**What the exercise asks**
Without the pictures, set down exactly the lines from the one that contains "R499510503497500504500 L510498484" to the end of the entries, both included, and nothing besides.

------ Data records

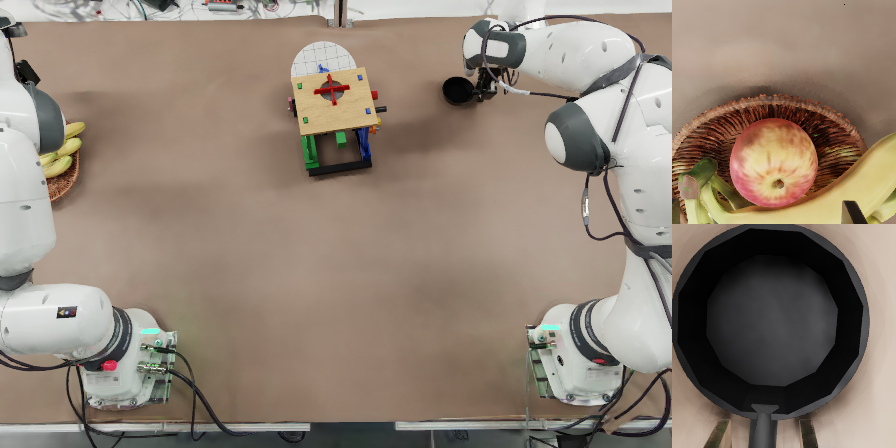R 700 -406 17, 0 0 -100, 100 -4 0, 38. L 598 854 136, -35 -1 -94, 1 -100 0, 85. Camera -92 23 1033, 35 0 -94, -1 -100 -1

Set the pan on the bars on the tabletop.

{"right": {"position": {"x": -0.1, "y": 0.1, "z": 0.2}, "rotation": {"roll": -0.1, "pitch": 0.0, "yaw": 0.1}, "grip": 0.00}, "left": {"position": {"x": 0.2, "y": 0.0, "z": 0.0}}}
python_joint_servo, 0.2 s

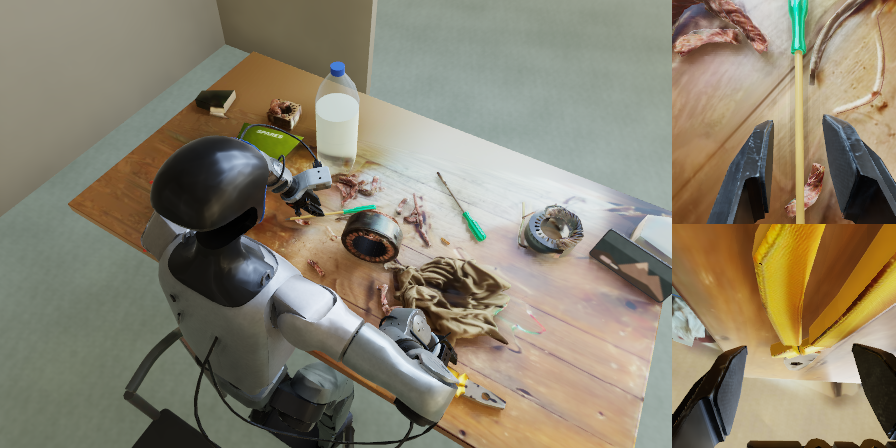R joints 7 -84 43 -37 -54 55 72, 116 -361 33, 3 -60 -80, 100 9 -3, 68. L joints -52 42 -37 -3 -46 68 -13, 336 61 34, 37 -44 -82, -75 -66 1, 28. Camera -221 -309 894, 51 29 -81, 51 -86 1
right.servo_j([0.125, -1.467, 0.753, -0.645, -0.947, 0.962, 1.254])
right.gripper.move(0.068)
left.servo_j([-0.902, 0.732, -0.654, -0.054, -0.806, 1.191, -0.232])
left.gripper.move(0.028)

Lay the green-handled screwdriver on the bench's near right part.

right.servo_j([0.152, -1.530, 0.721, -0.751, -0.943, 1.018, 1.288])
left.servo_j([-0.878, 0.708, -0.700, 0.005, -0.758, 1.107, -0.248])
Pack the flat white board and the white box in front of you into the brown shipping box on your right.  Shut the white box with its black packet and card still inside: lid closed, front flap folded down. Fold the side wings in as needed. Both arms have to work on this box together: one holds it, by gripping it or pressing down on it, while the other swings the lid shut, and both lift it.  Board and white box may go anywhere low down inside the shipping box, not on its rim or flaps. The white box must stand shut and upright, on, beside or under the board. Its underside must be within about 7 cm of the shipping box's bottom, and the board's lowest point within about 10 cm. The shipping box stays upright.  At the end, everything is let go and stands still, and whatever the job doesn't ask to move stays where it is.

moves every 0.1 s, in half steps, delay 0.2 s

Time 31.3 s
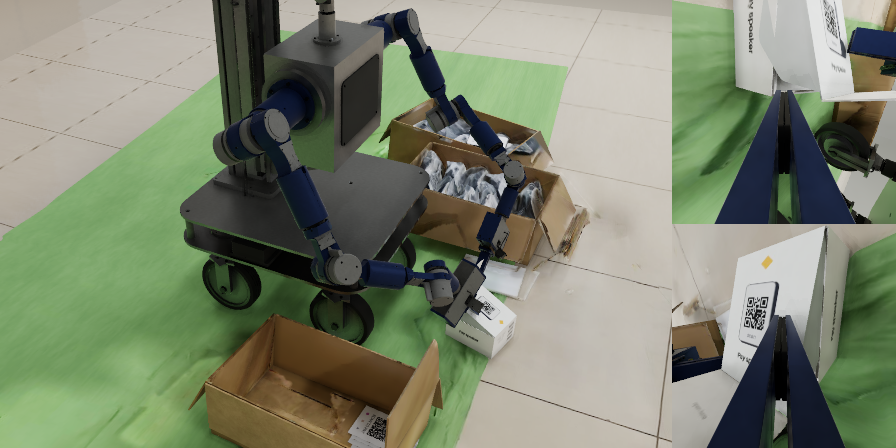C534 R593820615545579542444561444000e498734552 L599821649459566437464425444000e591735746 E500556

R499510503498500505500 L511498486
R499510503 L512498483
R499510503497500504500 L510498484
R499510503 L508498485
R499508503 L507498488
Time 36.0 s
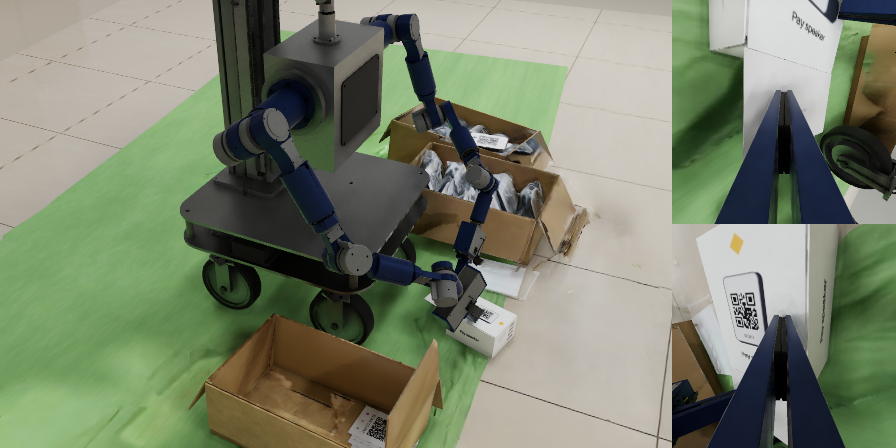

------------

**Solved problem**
R499510503497500504500 L510498484
R499510503 L508498485
R499508503 L507498488
Time 36.0 s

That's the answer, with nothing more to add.